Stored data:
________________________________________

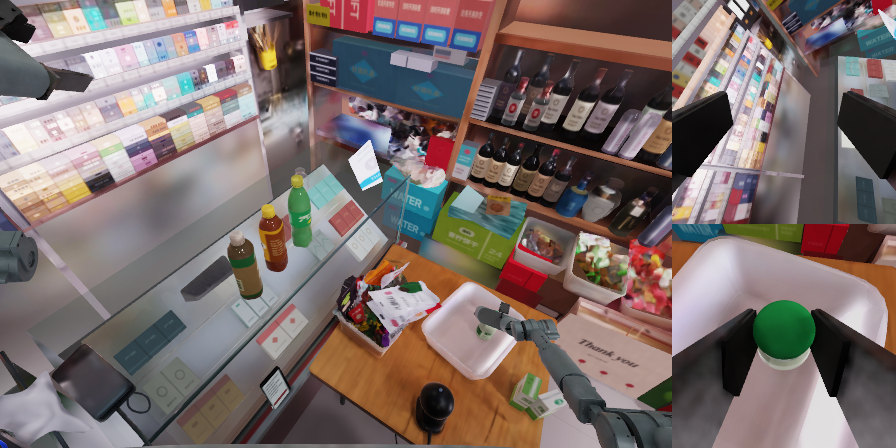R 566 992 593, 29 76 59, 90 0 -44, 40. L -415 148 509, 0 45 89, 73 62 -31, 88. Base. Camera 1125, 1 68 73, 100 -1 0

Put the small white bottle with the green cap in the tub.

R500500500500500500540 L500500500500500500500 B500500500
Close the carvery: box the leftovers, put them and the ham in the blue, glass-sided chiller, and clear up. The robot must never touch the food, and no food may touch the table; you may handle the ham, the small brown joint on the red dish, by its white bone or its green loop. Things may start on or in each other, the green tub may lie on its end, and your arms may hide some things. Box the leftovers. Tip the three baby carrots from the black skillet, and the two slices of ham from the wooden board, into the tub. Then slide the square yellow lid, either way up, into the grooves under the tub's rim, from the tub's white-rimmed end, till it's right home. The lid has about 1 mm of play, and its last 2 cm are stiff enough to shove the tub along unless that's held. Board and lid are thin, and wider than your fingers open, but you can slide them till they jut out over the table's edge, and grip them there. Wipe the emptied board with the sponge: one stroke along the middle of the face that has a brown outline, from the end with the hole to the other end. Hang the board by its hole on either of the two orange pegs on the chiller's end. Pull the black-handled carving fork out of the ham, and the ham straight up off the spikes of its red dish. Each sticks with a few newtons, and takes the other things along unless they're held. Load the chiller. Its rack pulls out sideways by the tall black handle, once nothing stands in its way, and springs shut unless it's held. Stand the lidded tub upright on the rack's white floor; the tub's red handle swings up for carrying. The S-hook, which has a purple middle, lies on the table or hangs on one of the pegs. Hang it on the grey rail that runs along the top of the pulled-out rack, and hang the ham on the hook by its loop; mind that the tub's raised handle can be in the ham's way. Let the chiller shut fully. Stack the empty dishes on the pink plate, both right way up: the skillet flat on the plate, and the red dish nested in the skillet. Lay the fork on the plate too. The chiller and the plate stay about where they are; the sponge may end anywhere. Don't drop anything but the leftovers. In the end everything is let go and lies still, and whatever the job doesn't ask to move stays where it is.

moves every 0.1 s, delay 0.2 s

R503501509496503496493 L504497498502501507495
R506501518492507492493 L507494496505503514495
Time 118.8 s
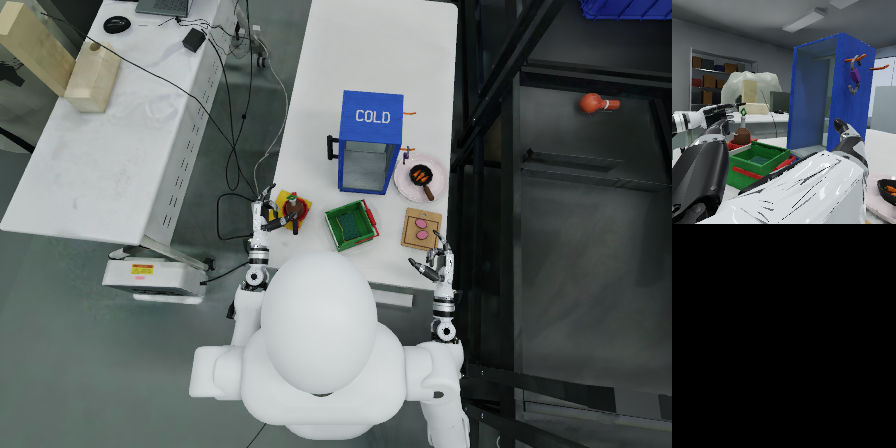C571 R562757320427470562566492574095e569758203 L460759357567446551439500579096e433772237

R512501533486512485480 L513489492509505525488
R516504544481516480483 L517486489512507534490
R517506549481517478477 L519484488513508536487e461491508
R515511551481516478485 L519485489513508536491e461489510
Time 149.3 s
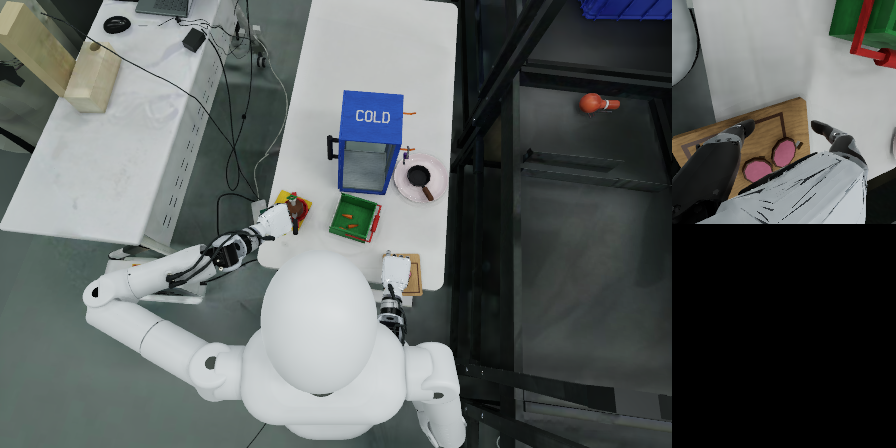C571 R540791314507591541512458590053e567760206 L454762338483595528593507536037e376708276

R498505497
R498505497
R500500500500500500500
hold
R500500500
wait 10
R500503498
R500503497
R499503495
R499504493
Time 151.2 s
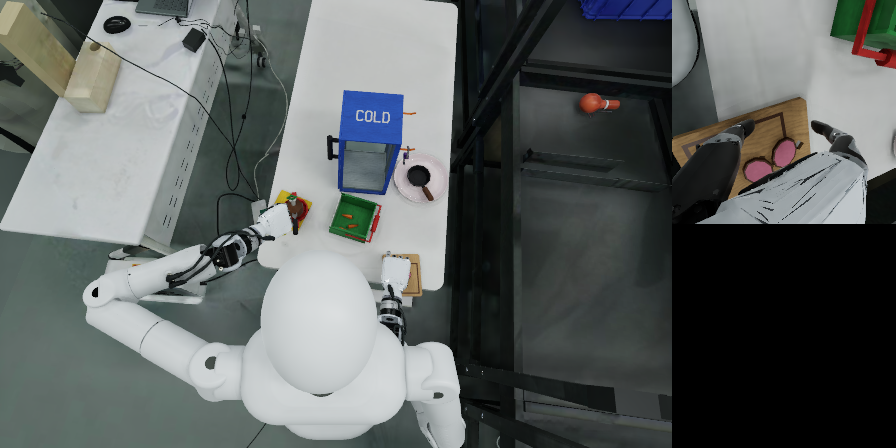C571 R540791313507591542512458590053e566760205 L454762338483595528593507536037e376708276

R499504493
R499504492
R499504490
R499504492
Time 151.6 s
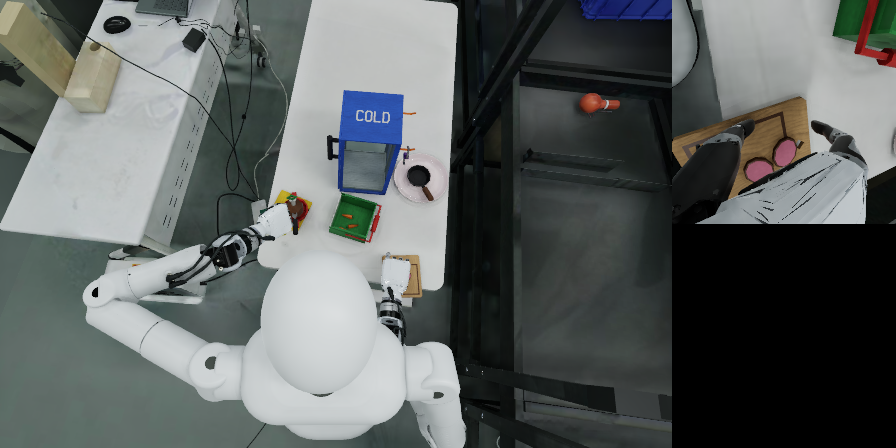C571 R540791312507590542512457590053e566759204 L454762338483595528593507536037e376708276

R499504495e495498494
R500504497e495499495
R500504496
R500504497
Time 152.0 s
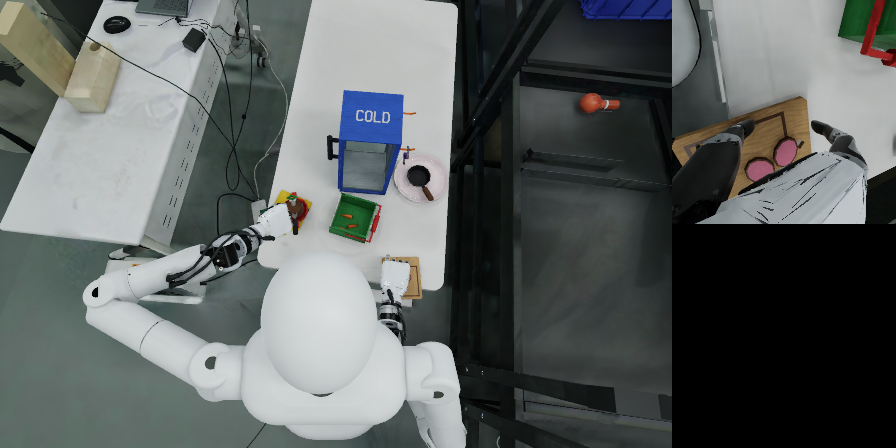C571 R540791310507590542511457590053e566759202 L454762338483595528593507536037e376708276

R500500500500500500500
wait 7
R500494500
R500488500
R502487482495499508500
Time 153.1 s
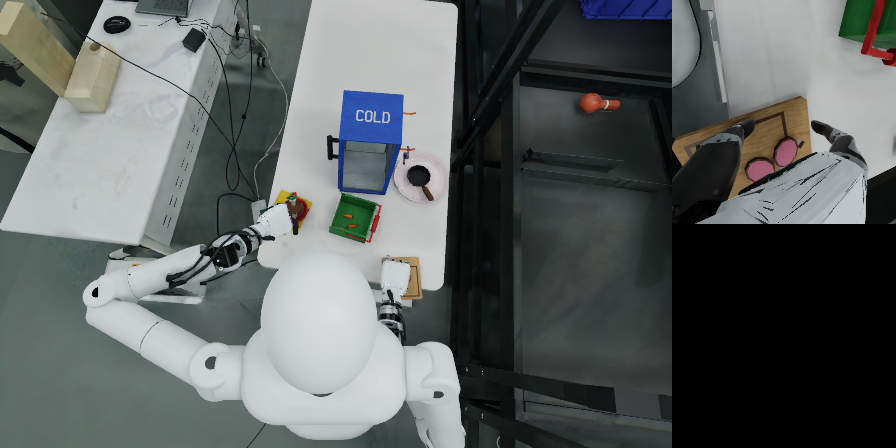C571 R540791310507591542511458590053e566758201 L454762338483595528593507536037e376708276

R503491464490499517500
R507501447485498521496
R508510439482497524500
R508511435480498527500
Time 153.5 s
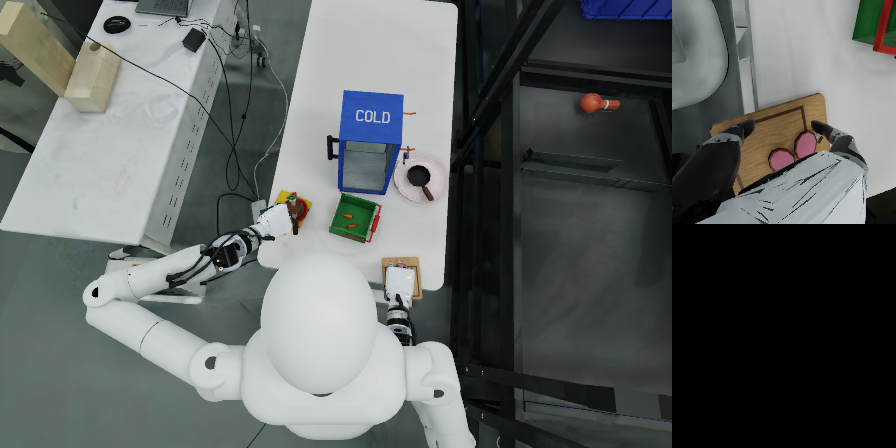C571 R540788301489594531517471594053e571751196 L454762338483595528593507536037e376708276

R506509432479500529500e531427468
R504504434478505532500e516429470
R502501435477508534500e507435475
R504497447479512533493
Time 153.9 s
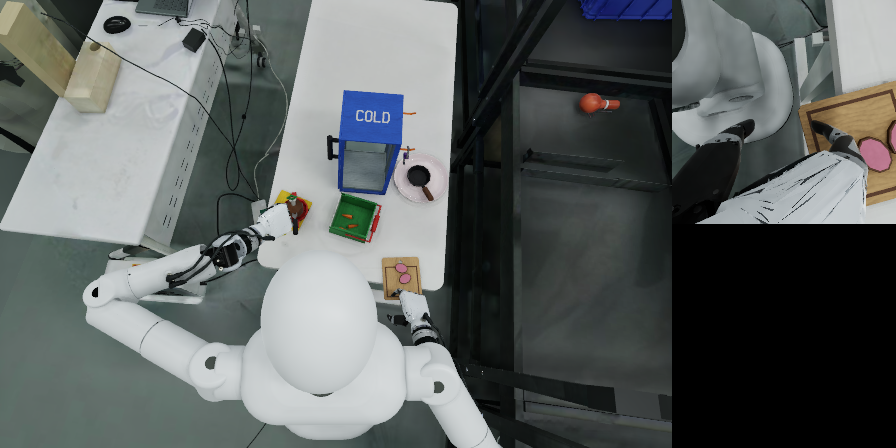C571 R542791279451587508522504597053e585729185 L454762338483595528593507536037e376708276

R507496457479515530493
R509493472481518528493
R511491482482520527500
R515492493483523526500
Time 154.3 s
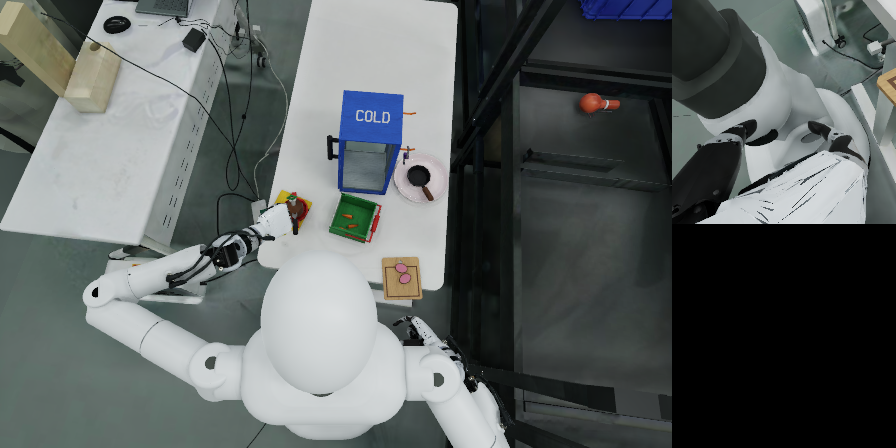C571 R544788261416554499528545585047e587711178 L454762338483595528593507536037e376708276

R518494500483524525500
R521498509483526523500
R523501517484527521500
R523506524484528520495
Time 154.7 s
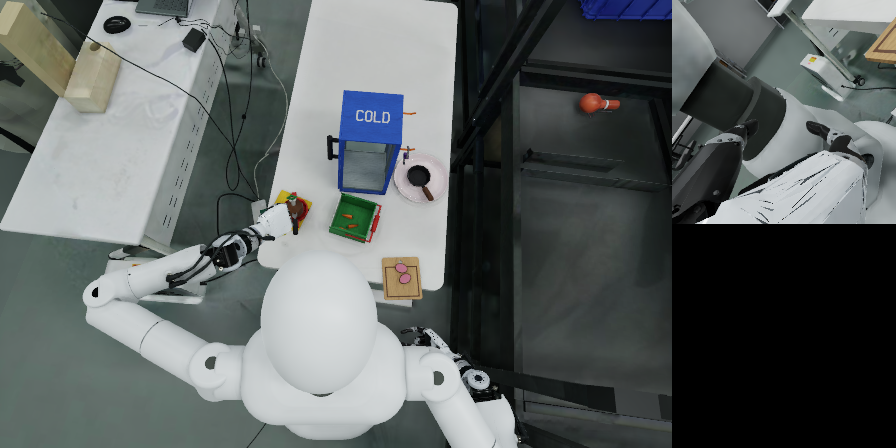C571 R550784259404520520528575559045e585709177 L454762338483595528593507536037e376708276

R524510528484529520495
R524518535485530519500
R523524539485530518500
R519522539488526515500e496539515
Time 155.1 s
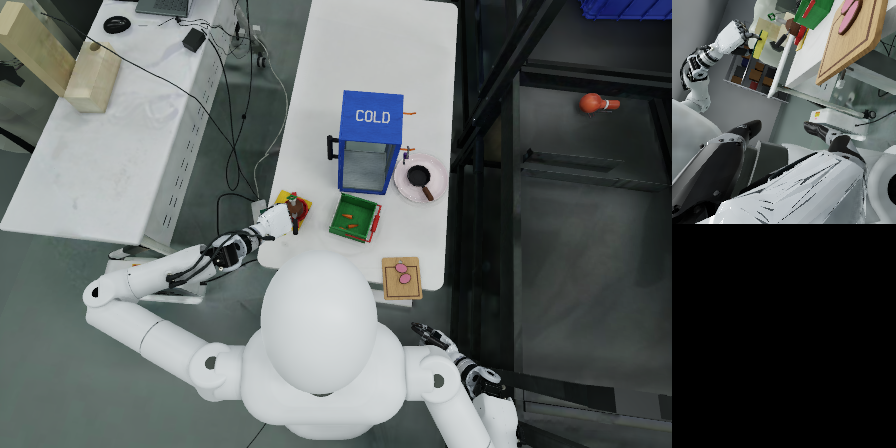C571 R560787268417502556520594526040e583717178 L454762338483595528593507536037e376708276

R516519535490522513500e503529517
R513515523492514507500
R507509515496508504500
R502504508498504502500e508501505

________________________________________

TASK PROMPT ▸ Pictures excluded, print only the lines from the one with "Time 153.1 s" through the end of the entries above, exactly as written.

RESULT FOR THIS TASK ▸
Time 153.1 s
C571 R540791310507591542511458590053e566758201 L454762338483595528593507536037e376708276

R503491464490499517500
R507501447485498521496
R508510439482497524500
R508511435480498527500
Time 153.5 s
C571 R540788301489594531517471594053e571751196 L454762338483595528593507536037e376708276

R506509432479500529500e531427468
R504504434478505532500e516429470
R502501435477508534500e507435475
R504497447479512533493
Time 153.9 s
C571 R542791279451587508522504597053e585729185 L454762338483595528593507536037e376708276

R507496457479515530493
R509493472481518528493
R511491482482520527500
R515492493483523526500
Time 154.3 s
C571 R544788261416554499528545585047e587711178 L454762338483595528593507536037e376708276

R518494500483524525500
R521498509483526523500
R523501517484527521500
R523506524484528520495
Time 154.7 s
C571 R550784259404520520528575559045e585709177 L454762338483595528593507536037e376708276

R524510528484529520495
R524518535485530519500
R523524539485530518500
R519522539488526515500e496539515
Time 155.1 s
C571 R560787268417502556520594526040e583717178 L454762338483595528593507536037e376708276

R516519535490522513500e503529517
R513515523492514507500
R507509515496508504500
R502504508498504502500e508501505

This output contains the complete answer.